Horizon CDT Research Highlights

Research Highlights

Spatial choice and spatial behavior of Mega-city Public Transportation System Driven by Multi-source Data

  Shuhui Gong (2015 cohort)   www.nottingham.ac.uk/~psxsg7

INTRODUCTION

With the development of transportation, city could be much broader than before, even very close to suburb. In mega-city in China, many people reside in suburb, and commute from suburb to city center. Some mega-city in China, like Beijing, Shanghai, and Shenzhen has their own commute zone, where citizens live in, and go to city center to work every day. To some extent, if the business in city spread very fast even to remote area, then new business center will be set up outside the city, then people who live in city center may need to commute to suburb to work. Commute may cause serious problems to mega-city, especially increasing the heavy of public transport.[1]

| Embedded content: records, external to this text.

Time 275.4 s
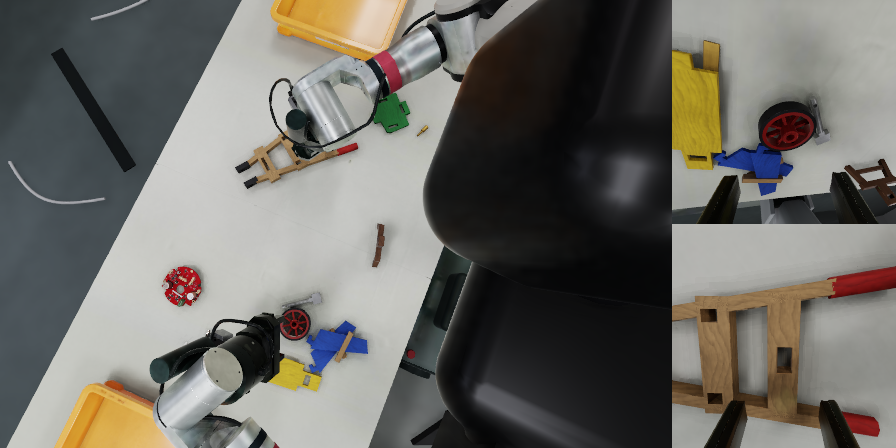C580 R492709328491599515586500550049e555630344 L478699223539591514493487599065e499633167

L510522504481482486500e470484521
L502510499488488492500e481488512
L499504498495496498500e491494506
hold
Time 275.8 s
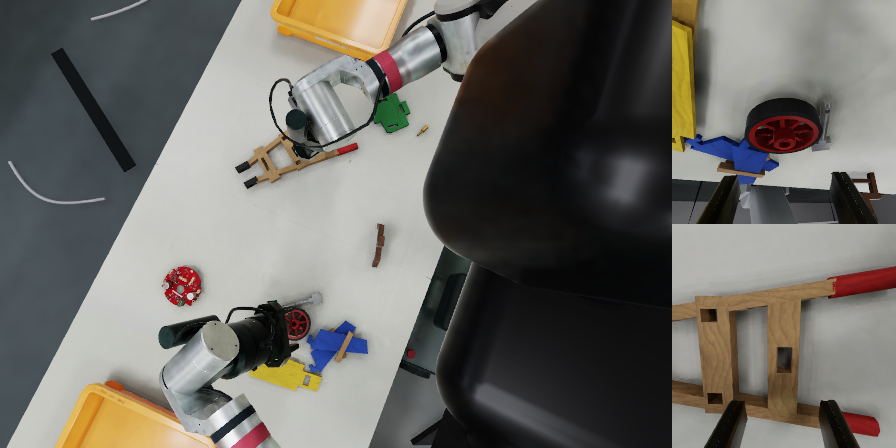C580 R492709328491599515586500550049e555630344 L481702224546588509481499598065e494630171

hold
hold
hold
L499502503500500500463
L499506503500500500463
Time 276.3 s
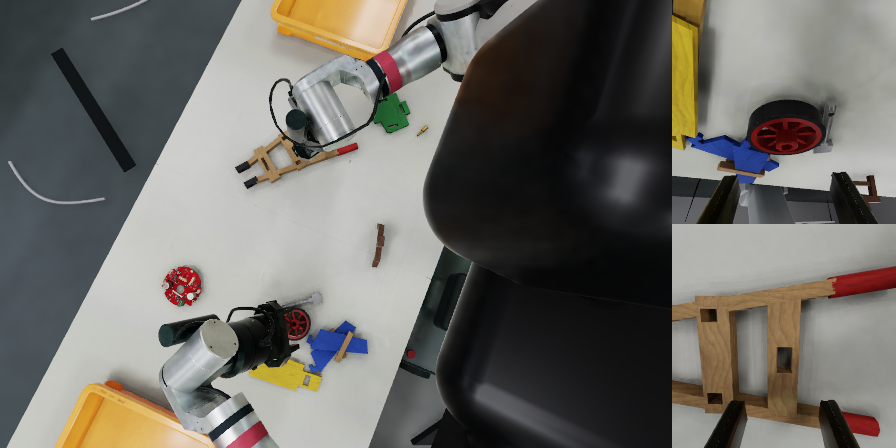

As it is widely known, it only costs 26 years to Shenzhen from a small fishing village to one of the most prosperous city in China, which surely must contribute to the designation of “Special Economic Zone” in 1908s. During this time, it has exceeding 8.5 million people.[2] The rapidly developing business brings Shenzhen a serious “commute zone”, then how to use commute model to solve the particular problem to help reduce the force of the transport in city is a real challenge.

The purpose of the project includes three parts: First is description: research need to start to set up a new spatial choice model or modified an existing model to describe the situation of Shenzhen transport, the main commute problem which may related to time and distance. Second is discipline: after the mega-city transportation can be described by a relatively accurate model, data mining should be used to find the discipline of the transport, such as the inside relationship between human behavior and transport congestion. Third is optimization: after finding the potential discipline of the transport factors, the project will focus on one typical problem, use spatial choice and behavior model to help solve it. The expectation of the optimization is giving suggestion on the design of the transport, which may improve the existing transport environment in Shenzhen.

RELATED RESEARCH

  • Gravity model.
  • Minimum Spanning Tree (MST)
  • The universal model of commuting network
  • Multi-scale Mobility Networks

References

  1. J, O.; L, W. Modeling Transport. New York: John Wiley and Sons Ltd. 2011.
  2. LIU, P. et al. Coastal city subsidence in Shenzhen (China), monitored using multi-frequency radar interferometry time-series techniques 2014.

Publications

  1. Zhiyuan Xu, Shuhui Gong, Zhaojing Zhang, Bin Jia, Hao Jin, Dong Liang: Effects of the Tradeoff between the Customer Churn Rate and Retention Capability on the Predictive Performance of Algorithms. ICDM (Posters) 2015: 10-16

This work was carried out at the International Doctoral Innovation Centre (IDIC). The authors acknowledge the financial support from Ningbo Education Bureau, Ningbo Science and Technology Bureau, China's MOST, the University of Nottingham, and Shenzhen key laboratory of spatial smart sensing and services, Shenzhen University. The work is also partially supported by EPSRC grant no EP/L015463/1.